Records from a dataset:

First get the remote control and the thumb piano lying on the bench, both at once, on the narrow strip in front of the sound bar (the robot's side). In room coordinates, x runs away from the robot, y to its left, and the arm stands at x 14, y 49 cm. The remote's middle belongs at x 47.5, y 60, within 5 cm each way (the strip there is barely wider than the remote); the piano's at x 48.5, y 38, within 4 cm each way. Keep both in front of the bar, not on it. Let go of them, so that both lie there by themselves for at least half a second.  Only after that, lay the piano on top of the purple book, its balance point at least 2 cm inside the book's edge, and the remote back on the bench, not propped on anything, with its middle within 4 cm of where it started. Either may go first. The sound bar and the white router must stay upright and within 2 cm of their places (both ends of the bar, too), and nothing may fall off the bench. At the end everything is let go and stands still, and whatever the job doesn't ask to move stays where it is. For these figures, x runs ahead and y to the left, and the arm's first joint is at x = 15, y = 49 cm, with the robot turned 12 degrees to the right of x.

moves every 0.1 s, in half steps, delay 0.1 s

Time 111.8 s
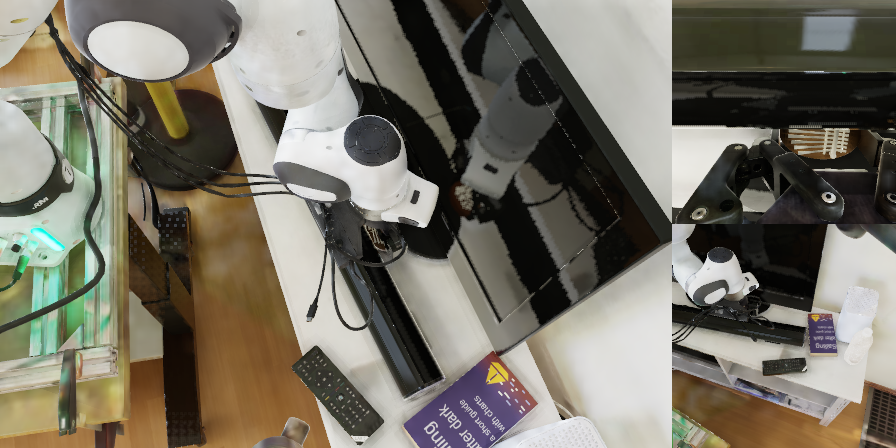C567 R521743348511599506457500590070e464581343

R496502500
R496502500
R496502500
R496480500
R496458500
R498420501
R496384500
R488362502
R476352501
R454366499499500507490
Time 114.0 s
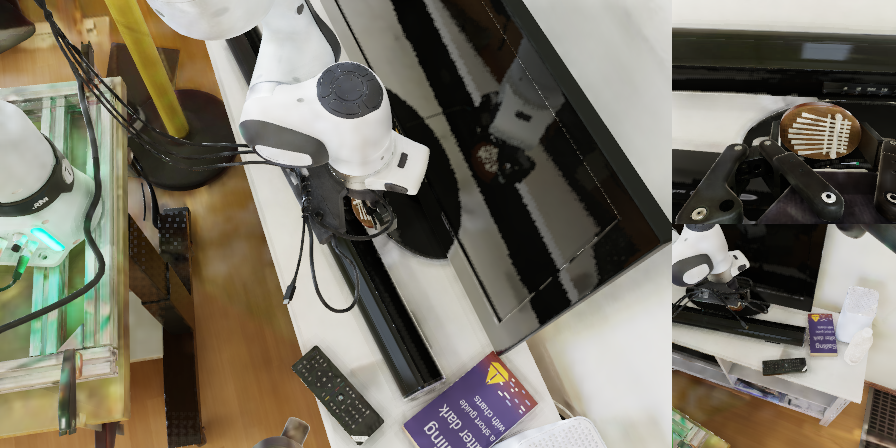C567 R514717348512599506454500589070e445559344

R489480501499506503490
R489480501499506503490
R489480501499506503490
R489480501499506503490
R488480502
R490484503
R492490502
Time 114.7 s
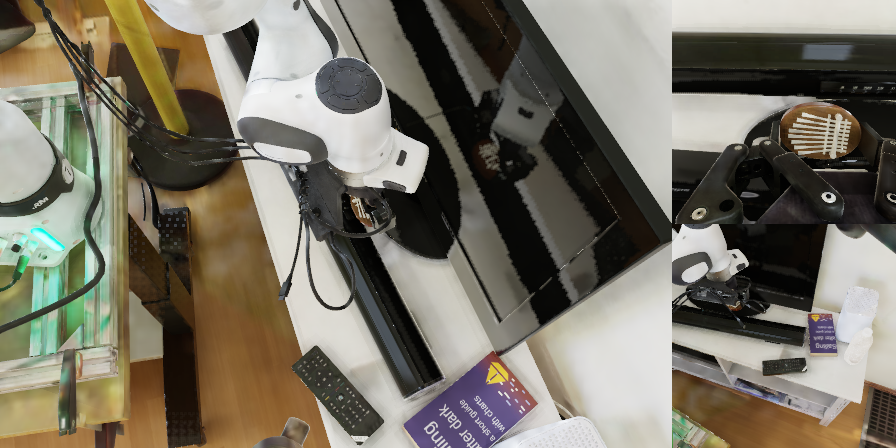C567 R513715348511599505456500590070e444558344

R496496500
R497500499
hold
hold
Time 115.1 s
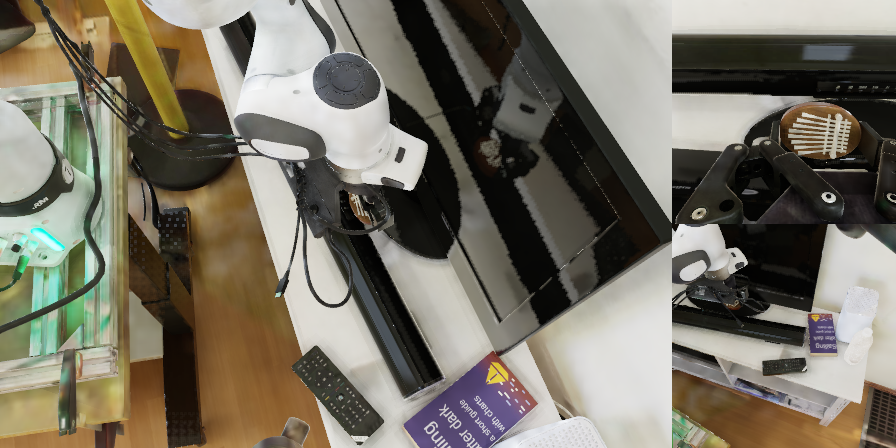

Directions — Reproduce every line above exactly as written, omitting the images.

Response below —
First get the remote control and the thumb piano lying on the bench, both at once, on the narrow strip in front of the sound bar (the robot's side). In room coordinates, x runs away from the robot, y to its left, and the arm stands at x 14, y 49 cm. The remote's middle belongs at x 47.5, y 60, within 5 cm each way (the strip there is barely wider than the remote); the piano's at x 48.5, y 38, within 4 cm each way. Keep both in front of the bar, not on it. Let go of them, so that both lie there by themselves for at least half a second.  Only after that, lay the piano on top of the purple book, its balance point at least 2 cm inside the book's edge, and the remote back on the bench, not propped on anything, with its middle within 4 cm of where it started. Either may go first. The sound bar and the white router must stay upright and within 2 cm of their places (both ends of the bar, too), and nothing may fall off the bench. At the end everything is let go and stands still, and whatever the job doesn't ask to move stays where it is. For these figures, x runs ahead and y to the left, and the arm's first joint is at x = 15, y = 49 cm, with the robot turned 12 degrees to the right of x.

moves every 0.1 s, in half steps, delay 0.1 s

Time 111.8 s
C567 R521743348511599506457500590070e464581343

R496502500
R496502500
R496502500
R496480500
R496458500
R498420501
R496384500
R488362502
R476352501
R454366499499500507490
Time 114.0 s
C567 R514717348512599506454500589070e445559344

R489480501499506503490
R489480501499506503490
R489480501499506503490
R489480501499506503490
R488480502
R490484503
R492490502
Time 114.7 s
C567 R513715348511599505456500590070e444558344

R496496500
R497500499
hold
hold
Time 115.1 s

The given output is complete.